I highly doubt the algorithm is any more complicated than a couple of rules. The YieldStar guy already got busted by the DoJ for price fixing when he was at Alaska Airlines in the early 90s.
A self assessed Harberger tax would be a really good idea with such data available!
"The idea is to let each owner assess their property at any value they want, but that assessed value becomes a price at which they offer to sell their property to anyone. (Harberger didn’t invent the idea; it goes back at least to ancient Rome.) Posner and Weyl consider applying this basic idea to most all property, and call it a “Harberger tax.” That is, a simple way to create an incentive for low offer prices on any kind of property is to require the owner of that property to continuously pay a fee proportional to their posted offer price, i.e., the price they announce at which they will sell their property. The lower their price, the less they pay." From OB
This system is problematic in high inequality societies. A rich person may decide to kick you out of your home if they're feeling petty. Many people do not want to move, forcing them to sell against their will is incredibly politically unpopular.
There's a fairly major problem with that in our current environment: Requiring every property owner—or even every landlord—to offer their property for sale at a reasonable price to anyone who is willing to pay it is guaranteed to funnel most or all properties in a given area to one or a very small number of large corporations, which are then at liberty to dictate conditions to all their tenants (possibly even beyond the minimums the law specifies, if they're powerful enough to ignore that).

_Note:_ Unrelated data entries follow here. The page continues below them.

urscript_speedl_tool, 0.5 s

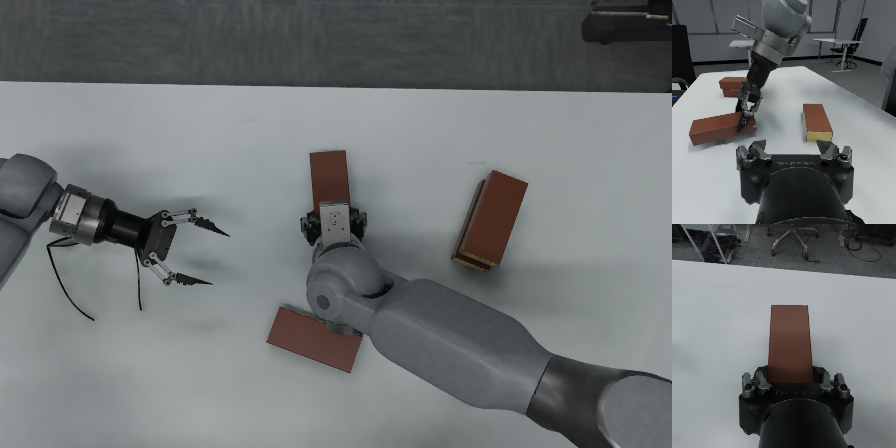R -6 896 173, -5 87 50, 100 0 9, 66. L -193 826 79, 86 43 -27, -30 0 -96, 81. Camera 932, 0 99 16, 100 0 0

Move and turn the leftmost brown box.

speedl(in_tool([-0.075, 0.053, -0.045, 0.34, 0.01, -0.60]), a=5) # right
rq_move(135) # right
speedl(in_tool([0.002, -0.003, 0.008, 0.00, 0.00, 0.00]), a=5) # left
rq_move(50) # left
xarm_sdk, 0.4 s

The only way this can be avoided, IMO, is if the law also specifies the maximum rent that can be charged as a fraction of the value of the property (or the fraction of the property a given unit represents). Otherwise, the large corporations can simply buy all the property that is now always on the market, and charge rents just exorbitant enough to make massive profits, while not being quite enough to drive everyone out of the area.
There are in fact 2 rebuttals here, one being the econ 101 answer: If I find out that a large company is gobbling up homes for any price I set on them, then I might as well build way more homes in that area because I've got a guaranteed buyer.
That argument can still be overruled in the short term by pointing at the current zoning laws of many countries worldwide, and the second rebuttal is more interesting anyway: Who said anything about a 'reasonable' price?
The proportionality constant between the tax levied and the listed sales price of the home is a precise instrument. We could just as easily set it to 0.1% per annum, so that people who list their homes for $1m/year still only pay $1000/year in tax and likely never see a serious purchaser, as we could set it to 10% per annum, where a $1m/year house accrues a whopping $100,000/year in Harberger taxes, which leads to people lowering the listed price, WLT many more sales and purchases, WLT considerably more housing liquidity. You could use either tactic to put the squeeze on bad actors, depending on your goals.
Then rents will start rising even more. Landlords will be willing to do price discovery the old fashioned way, offering it with a high rent and letting the unit stay vacant until someone pays it.
The cat's out of the bag. Now that people understand how much the market will bear with the present shortage of homes, rents are never going to go down.
If RealPage has caused a rise in prices, it's because it showed old assumptions are wrong. Nothing short of mass brainwashing could bring them back. I guess acting against the housing shortage could also solve the issue, but let's be honest, that's never going to happen.